Figure 13. Matching between ground truth endpoints of images in Figure 9 and detected corners/endpoints using the Harris corner detector (left column) and the proposed SNN (right column). Correct matchings are represented as in Figure 12.

The above observations can be extended to the great majority of images of the dataset as can be appreciated in Figure 14. This figure shows, for each image, the ratio between the number of correct matchings with the ground truth (NEpc) and the total number of detected points (NEpd) and the hit rate, i.e., the ratio between NEpc and the number of ground truth endpoints (NEpg). A maximum rounded distance of 3 pixels between detected and ground truth points has been established to compute NEpc. The two ratios have been obtained for the proposed spiking neural model, the Harris corner detector and the original HT3D algorithm4. The ratio NEpc/NEpd produces moderate values for the three methods since the ground truth endpoints correspond to a subset of corners and segment endpoints and all the methods detect additional points. Nevertheless, this measure acts as a validity indicator of the hit rate. Thus, a low value of this ratio for one detector in relation to other methods suggest a high number of false positives that invalidate a high hit rate. In general, the three methods produce comparable ratios between the correct matchings and the total number of detections, although larger values can be observed for HT3D in both the spiking implementation and the original one (Figure 14A). This is mainly due to the fact that the number of correct matchings with the ground truth is noticeably superior in the HT3D approach as indicated by the hit rate (Figure 14B). Regarding the two implementations of HT3D, only small variations of the two ratios are appreciated between the two methods. Thus, the accuracy of both approaches can be considered similar, proving the correctness of the proposed neural model.

FIGURE 14
www.frontiersin.org

Figure 14. Quantitative results obtained from the whole YorkUrbanDB dataset for the Harris detector, the original HT3D algorithm and the proposed SNN. (A) Ratio between the number of correct matchings with the ground truth (NEpc) and the total number of detections (NEpd); (B) ratio between the number of correct matchings and the total number of ground truth points (NEpg).

Performance of an HT-based approach is strongly tied to the discretization of the parameter space. Thus, choosing suitable values for Δd, Δp, and Δθ is crucial to obtain reliable results. The decision is not as simple as reducing these resolutions as much as possible, since fine quantizations increase noise sensitivity.
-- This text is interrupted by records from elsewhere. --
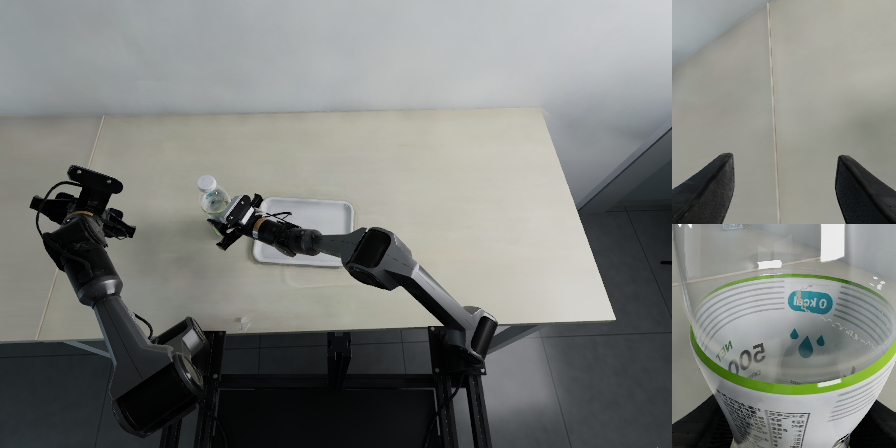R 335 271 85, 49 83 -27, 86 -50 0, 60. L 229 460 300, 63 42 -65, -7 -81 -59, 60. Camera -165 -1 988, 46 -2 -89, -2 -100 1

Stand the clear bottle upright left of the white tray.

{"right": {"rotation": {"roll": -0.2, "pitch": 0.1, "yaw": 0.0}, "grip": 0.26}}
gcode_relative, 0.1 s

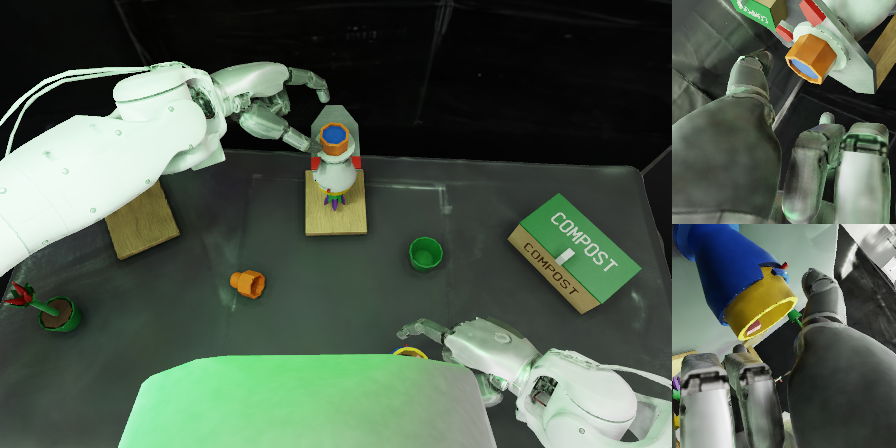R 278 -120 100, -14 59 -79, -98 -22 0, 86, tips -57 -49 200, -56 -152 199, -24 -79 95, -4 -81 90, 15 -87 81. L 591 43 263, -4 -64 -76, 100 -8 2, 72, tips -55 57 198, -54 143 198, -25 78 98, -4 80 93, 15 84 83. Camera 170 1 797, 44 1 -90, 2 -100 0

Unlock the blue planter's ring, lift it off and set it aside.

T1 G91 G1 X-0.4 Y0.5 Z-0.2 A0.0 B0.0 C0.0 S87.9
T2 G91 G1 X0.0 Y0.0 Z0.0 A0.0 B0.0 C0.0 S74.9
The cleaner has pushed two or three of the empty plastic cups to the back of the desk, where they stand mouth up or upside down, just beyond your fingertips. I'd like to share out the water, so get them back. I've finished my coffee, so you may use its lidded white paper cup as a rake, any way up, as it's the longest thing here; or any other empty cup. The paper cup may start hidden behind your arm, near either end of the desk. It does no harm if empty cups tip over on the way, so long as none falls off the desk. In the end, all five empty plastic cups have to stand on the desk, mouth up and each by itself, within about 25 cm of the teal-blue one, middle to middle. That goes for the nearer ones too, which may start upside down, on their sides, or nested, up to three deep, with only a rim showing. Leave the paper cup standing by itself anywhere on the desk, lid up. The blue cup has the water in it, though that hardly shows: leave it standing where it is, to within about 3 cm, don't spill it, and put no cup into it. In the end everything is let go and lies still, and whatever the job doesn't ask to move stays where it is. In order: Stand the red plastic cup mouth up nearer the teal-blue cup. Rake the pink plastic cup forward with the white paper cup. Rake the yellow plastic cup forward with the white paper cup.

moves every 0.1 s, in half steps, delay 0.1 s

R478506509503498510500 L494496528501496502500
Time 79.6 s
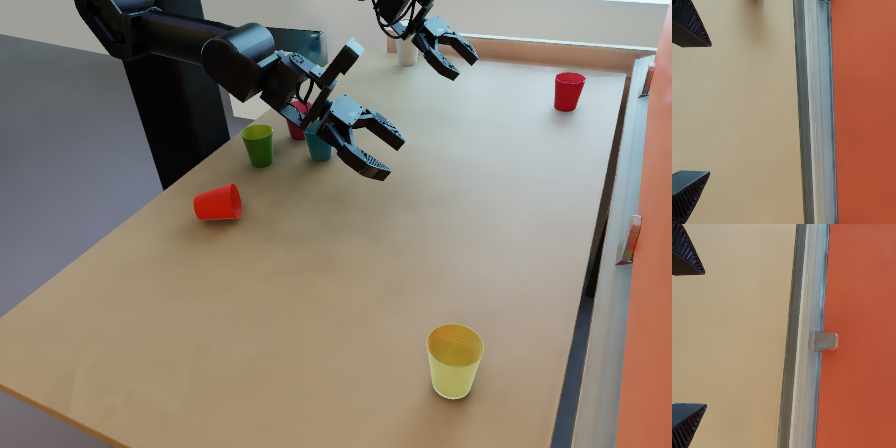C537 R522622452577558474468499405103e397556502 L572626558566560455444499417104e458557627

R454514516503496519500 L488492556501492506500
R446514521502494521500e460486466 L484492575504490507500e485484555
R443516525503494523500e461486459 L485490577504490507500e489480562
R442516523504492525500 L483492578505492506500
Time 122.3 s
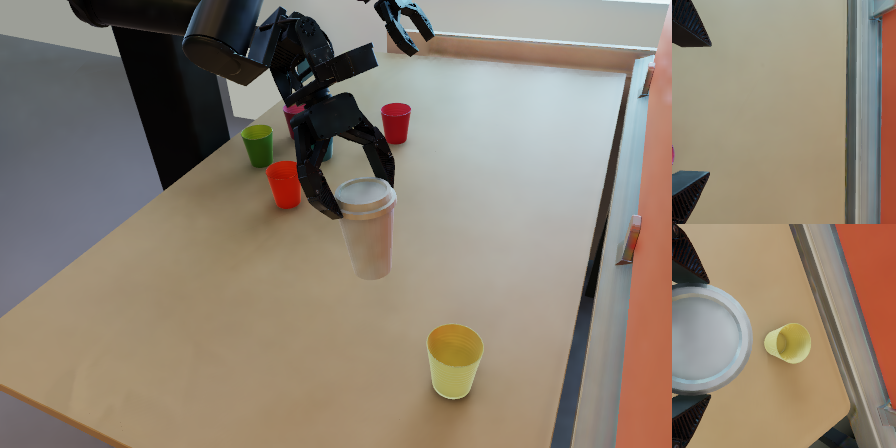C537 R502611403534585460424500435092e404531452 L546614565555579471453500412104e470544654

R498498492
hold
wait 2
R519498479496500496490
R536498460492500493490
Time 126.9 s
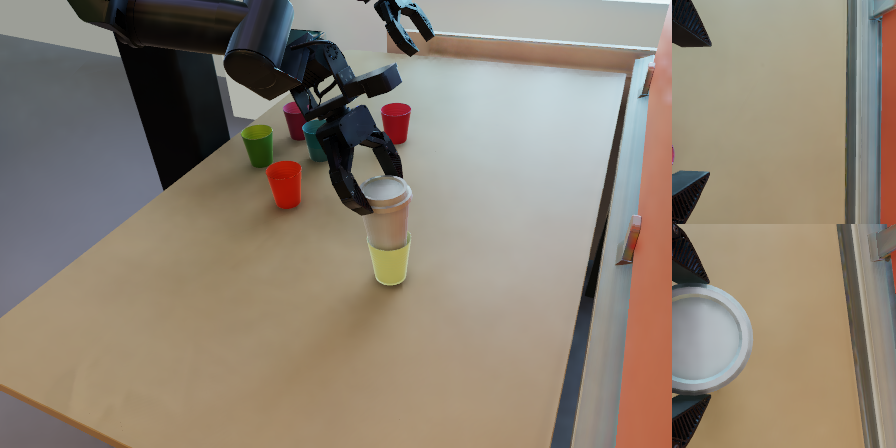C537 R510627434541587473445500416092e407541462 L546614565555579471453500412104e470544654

In order to reach an equilibrium between accuracy of the results and robustness against image noise, parameter resolutions must be established according to the nature of the image. In HT3D, the distribution of edge points determines the proper values of Δd and Δp. Thus, close parallel line segments can only be correctly represented in the 3D Hough space using low values of these quantization steps. However, if edge point chains are more sparsely distributed in the image, larger values produce comparable detection results.

This fact can be observed in Table 1. This table shows the values of NEpd (number of detected corners/endpoints) and NEpc (number of correct matchings) for the 8 test images using the HT3D SNN with different quantization steps. The total number of ground truth endpoints is shown in the first column as a reference. As can be appreciated, increasing Δd and Δp affects the hit rates of images 4 and 7 to a greater extent, since they are the most complex images in terms of edge distribution, while the hit rates of the remaining images do not suffer so significant variations. Indeed, the number of correct matchings of images 5 and 6 remains almost constant.

TABLE 1
www.frontiersin.org

Table 1. Detection results of the HT3D SNN for the 8 test images using different values of Δd, Δp, and Δθ.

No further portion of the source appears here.